Argentina Hold ‘em
An Argentina debt case has put bite in the bark of holdout creditors. Hedge fund Elliott Associates spurned the nation’s debt swap but may still get paid in full, thanks to a U.S. judge’s plan for blocking payouts to other bondholders. If upheld on appeal, the ruling might muddle sovereign lending and workouts. But it should also reassure creditors that a deal is still a deal.
Elliott affiliate NML Capital has been owed money for a decade but, like many holders of defaulted sovereign debt, hasn’t been able to collect. In fact, Argentina passed laws barring payments to the hedgie and other bond-exchange holdouts. Judge Thomas Griesa said those laws violated the obligation of South America’s second biggest economy to treat bondholders equally, and he ordered the country not to pay holders of the exchange bonds without also paying NML. The breakthrough is that the order can be enforced against the New York-based trustee that actually makes the payments.
It’s similar to a 2000 Belgian court edict that Elliott used to stop settlement service Euroclear from paying on Peruvian bonds.
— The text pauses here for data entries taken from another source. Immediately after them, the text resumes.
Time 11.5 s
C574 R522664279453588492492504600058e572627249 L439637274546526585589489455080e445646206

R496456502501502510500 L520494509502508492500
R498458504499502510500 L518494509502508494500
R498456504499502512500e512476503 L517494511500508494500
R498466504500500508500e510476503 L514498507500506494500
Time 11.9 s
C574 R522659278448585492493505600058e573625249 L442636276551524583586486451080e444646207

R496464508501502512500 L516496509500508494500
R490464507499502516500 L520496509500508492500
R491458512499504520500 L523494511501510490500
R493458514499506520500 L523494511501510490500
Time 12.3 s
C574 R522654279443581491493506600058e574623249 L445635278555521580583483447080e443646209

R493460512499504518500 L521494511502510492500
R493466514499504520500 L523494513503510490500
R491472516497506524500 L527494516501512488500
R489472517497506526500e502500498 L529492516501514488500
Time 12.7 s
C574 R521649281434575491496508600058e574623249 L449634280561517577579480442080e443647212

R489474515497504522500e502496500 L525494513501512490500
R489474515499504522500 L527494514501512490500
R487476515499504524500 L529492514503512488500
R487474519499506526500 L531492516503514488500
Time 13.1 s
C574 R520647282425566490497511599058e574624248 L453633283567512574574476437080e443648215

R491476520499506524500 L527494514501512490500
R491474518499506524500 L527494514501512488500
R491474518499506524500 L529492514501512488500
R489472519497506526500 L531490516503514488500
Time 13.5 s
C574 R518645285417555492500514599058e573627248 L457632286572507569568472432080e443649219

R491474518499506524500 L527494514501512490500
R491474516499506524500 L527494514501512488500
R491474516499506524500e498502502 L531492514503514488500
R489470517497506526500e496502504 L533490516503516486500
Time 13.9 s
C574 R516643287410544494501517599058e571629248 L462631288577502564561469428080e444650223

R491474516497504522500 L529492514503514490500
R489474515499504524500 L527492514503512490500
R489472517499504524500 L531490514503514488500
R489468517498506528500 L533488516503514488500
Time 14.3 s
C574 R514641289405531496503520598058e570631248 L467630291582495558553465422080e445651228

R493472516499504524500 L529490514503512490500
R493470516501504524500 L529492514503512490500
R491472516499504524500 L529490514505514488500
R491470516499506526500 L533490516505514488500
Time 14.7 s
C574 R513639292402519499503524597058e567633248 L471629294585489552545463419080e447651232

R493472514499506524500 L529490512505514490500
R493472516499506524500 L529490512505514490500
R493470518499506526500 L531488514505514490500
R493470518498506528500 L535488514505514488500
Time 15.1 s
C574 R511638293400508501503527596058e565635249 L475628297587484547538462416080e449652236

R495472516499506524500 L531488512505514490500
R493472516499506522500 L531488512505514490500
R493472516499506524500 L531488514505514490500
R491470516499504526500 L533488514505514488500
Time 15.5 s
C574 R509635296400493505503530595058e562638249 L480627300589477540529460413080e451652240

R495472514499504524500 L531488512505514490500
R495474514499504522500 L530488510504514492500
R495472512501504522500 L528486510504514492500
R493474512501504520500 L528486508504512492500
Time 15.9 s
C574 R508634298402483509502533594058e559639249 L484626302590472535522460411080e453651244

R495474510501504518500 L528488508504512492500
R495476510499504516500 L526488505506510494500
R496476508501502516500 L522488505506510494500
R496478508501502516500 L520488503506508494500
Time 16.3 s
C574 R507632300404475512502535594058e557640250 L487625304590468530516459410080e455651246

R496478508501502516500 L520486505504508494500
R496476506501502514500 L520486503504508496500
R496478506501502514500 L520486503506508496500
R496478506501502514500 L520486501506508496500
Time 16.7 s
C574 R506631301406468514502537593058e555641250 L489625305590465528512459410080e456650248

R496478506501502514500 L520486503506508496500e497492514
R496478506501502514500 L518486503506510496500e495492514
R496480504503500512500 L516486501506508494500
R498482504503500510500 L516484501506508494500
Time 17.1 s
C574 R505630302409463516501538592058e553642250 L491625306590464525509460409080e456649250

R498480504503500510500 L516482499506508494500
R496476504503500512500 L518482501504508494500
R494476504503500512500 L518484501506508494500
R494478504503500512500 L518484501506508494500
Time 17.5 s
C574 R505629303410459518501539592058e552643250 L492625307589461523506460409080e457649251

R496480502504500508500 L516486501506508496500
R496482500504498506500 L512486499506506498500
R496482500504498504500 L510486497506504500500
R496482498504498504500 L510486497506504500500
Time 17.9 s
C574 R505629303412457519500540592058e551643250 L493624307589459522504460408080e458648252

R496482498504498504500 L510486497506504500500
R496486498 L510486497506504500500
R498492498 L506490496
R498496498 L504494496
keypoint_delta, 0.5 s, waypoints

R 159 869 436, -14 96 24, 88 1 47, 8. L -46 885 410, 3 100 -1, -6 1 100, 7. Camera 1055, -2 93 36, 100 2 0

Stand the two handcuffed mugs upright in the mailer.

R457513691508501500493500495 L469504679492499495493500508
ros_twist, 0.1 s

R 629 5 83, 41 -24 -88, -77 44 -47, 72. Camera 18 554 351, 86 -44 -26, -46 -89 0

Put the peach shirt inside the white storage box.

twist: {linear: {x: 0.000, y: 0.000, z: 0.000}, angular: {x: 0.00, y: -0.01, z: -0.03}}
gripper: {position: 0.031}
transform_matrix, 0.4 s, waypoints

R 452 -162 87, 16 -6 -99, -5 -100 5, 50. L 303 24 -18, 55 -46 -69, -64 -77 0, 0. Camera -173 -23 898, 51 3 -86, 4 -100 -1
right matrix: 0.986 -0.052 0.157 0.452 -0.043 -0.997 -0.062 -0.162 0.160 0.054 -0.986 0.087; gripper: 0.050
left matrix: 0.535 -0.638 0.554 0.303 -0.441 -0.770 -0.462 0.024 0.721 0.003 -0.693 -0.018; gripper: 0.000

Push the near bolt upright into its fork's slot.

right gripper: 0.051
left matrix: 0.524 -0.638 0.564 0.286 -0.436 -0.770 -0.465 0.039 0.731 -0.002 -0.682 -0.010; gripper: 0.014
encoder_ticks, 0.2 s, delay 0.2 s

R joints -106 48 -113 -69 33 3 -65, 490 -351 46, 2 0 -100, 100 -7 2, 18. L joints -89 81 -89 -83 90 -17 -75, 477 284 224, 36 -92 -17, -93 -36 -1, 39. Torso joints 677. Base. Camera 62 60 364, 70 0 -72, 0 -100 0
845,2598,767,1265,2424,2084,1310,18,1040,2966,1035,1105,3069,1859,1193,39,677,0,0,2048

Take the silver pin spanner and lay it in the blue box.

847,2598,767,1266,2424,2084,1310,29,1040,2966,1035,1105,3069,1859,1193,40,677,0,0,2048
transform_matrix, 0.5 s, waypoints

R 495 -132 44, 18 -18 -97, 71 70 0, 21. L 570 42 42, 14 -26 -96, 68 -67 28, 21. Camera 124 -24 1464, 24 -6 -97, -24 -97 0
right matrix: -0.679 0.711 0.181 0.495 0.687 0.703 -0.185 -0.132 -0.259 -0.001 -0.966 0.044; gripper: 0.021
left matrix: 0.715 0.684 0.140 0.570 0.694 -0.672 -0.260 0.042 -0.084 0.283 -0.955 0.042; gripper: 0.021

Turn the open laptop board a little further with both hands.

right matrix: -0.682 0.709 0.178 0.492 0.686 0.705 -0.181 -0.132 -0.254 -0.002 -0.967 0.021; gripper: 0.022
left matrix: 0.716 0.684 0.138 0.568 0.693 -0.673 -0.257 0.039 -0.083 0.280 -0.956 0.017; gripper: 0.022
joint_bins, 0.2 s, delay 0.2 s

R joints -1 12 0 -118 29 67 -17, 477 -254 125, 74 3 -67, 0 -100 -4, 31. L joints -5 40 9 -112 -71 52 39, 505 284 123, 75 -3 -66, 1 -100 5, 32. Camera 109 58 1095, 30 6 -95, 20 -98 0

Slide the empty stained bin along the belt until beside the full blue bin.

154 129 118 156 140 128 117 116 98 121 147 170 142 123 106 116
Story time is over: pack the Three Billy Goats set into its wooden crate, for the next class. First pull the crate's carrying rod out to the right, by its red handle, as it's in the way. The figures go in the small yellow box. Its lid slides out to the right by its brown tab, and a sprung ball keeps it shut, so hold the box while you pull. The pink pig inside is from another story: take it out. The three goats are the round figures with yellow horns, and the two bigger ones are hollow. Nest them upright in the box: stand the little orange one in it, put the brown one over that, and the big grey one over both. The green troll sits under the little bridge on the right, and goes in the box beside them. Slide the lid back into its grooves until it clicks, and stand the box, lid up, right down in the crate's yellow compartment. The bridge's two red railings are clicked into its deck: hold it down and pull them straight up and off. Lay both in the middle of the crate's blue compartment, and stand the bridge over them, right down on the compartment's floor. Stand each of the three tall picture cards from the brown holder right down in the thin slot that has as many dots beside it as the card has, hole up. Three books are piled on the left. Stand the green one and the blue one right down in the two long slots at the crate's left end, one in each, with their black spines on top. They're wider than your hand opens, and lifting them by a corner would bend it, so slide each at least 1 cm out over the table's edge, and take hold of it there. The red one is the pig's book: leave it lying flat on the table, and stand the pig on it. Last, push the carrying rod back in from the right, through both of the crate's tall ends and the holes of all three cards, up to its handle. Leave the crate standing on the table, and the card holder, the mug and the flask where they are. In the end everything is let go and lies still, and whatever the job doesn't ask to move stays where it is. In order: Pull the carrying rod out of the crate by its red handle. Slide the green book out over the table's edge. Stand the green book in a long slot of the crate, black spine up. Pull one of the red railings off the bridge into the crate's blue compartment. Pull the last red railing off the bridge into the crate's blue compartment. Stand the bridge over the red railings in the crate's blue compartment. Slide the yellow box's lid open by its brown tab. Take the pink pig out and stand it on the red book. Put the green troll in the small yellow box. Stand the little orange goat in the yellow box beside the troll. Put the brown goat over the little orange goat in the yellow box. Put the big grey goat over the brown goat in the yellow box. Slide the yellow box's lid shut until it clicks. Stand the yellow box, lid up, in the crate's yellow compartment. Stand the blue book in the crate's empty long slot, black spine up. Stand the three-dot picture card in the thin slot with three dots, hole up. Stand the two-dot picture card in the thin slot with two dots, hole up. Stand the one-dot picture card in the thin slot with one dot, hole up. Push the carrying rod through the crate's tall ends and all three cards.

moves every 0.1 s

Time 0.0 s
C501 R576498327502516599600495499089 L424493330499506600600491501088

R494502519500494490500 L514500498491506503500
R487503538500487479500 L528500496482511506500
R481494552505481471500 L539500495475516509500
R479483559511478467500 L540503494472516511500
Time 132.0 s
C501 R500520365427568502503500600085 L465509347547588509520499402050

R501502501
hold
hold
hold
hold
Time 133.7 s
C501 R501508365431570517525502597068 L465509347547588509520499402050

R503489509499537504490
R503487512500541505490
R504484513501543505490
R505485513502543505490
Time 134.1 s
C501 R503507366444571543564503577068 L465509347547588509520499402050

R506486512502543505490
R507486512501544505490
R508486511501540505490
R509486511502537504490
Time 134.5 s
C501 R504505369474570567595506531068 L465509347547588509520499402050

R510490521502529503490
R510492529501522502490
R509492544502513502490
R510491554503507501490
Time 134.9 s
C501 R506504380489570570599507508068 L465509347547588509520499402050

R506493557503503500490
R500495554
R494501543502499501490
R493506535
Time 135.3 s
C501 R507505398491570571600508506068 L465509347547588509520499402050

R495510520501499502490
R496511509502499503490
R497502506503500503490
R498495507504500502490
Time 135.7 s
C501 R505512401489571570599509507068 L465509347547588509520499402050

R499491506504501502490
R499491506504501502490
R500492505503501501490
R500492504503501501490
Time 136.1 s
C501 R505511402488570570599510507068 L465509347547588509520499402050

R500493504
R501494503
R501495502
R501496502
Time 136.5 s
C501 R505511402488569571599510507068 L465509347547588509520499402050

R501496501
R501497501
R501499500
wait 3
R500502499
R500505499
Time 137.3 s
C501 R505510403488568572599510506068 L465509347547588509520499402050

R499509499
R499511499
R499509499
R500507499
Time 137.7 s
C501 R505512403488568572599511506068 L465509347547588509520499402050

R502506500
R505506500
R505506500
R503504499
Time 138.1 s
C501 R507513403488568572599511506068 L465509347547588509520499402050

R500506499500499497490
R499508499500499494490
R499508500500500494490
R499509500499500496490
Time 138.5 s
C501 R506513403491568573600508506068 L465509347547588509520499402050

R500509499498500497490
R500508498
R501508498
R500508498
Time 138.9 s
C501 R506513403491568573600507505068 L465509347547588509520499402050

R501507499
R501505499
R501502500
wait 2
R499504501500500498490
The latest decision carries much more precedential weight, not least because it comes from a U.S. district court. But together, the orders offer creditors a potentially powerful way to enforce debtor nations’ obligations.
Courts might still disagree. Griesa’s ruling could violate the U.S. law that shields foreign countries from most lawsuits. It could also undermine debt restructurings, the bond-payment system and, if Argentina ignores it, the credibility of U.S. courts. And it’s possible that the judge misinterpreted bondholders’ right to equal treatment.
The U.S. government made similar arguments in a brief filed last week, and judges listen closely to Uncle Sam on these matters. Other lawyers say the concerns are overblown, because Argentina is a uniquely defiant deadbeat whose case won’t translate easily to other countries.
Either way, Elliott and Judge Griesa may have already had an impact. They’ve shown it’s possible to win against debtor nations, perhaps emboldening tenacious holdouts in, say, the Greek debt swap. That might gum up restructurings but, more important, it should encourage future lending by giving sovereign contracts teeth.